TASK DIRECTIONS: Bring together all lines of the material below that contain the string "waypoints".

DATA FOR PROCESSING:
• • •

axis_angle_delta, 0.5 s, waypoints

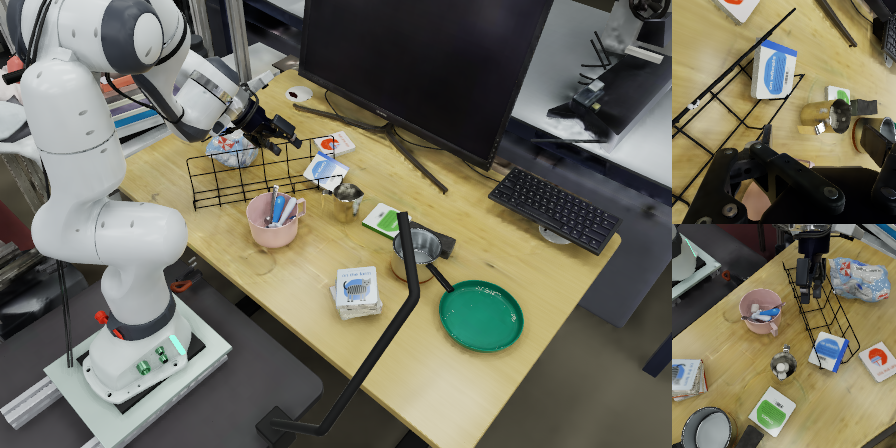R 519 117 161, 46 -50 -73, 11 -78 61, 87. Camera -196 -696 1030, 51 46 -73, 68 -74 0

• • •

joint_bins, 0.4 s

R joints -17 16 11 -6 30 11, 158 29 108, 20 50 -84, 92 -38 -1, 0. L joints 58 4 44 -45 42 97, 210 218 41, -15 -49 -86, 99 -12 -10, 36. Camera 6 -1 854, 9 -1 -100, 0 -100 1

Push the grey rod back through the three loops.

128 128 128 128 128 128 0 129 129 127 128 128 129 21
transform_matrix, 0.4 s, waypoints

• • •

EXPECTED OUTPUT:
axis_angle_delta, 0.5 s, waypoints
transform_matrix, 0.4 s, waypoints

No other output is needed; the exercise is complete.